El dólar mayorista, debajo de $1.400
El dólar mayorista encadenó este jueves el sexto descenso consecutivo, para tocar un piso en cuatro meses. El tipo de cambio oficial descontó cinco pesos o 0,4%, a $1.395, para terminar por debajo de los $1.400 por primera vez desde el 15 de octubre ($1.380).
Baja el dólar al público
En sintonía con el dólar mayorista, que atraviesa la sexta caída consecutiva, también cae el dólar al público, que es operado esta mañana con baja de cinco pesos o 0,35%, a $1.415 para la venta, según la referencia del Banco Nación.
Sube el dólar blue
A contramano de las cotizaciones del dólar en los segmentos formales, el dólar marginal avanza cinco pesos en el día, a $1.440 para la venta. De todos modos el dólar informal registra un fuerte descenso de 61 pesos o 4,2% en lo que va del año.
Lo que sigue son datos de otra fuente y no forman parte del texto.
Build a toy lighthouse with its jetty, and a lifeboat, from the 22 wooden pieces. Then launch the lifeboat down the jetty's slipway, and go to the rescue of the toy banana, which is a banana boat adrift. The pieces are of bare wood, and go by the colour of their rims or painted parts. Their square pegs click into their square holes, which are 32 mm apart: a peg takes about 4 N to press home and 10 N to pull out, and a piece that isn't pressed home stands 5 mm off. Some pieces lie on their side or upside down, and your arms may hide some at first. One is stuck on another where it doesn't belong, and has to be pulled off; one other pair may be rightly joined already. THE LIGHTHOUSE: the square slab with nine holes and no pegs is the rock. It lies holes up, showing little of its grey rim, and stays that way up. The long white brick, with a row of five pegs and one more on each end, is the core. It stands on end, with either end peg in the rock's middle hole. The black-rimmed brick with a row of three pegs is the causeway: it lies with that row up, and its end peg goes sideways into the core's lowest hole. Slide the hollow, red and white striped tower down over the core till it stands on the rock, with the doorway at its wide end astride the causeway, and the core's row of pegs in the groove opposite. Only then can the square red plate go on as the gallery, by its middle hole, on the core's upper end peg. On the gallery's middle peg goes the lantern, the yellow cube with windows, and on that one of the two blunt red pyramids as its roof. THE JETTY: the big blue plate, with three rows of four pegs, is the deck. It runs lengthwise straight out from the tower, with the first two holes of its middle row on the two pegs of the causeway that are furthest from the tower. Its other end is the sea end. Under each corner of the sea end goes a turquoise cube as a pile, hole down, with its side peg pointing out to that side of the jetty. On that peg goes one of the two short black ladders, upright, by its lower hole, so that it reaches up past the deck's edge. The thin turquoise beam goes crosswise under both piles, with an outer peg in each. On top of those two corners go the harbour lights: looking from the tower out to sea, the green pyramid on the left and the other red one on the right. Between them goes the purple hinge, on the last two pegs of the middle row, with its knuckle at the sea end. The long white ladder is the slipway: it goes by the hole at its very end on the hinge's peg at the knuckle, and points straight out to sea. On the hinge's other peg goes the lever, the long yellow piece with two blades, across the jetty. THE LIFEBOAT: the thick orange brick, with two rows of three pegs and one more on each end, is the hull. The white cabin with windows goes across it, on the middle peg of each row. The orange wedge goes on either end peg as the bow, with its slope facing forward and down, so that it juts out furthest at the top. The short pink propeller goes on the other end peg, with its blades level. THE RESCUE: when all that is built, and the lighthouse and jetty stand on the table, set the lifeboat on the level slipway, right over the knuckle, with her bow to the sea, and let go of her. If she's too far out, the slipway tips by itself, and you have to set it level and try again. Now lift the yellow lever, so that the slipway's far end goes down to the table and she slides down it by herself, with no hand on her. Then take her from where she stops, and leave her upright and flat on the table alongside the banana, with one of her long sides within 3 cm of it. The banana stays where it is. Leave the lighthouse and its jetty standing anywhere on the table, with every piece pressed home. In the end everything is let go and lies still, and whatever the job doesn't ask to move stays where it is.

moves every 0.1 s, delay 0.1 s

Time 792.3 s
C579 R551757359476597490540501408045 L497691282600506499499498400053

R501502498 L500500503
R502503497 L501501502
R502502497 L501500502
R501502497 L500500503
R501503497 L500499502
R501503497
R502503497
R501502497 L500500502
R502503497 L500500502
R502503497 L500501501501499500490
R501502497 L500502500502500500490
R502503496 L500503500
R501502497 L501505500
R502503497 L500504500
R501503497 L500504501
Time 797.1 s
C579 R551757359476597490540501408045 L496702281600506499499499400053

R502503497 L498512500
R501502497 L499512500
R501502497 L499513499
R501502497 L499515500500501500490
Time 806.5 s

Sexta baja para el dólar mayorista
El tipo de cambio oficial experimenta un descenso de seis pesos o 0,4% este jueves, a $1.394 para la venta, el precio más bajo desde el 17 de noviembre último.
¿A cuánto se vende el dólar en bancos?
En la misma línea descendente del dólar mayorista, el dólar al público descontó el miércoles cinco pesos o 0,3%, a $1.420 para la venta en el Banco Nación. Se trató también del precio más bajo desde el 17 de noviembre ($1.415).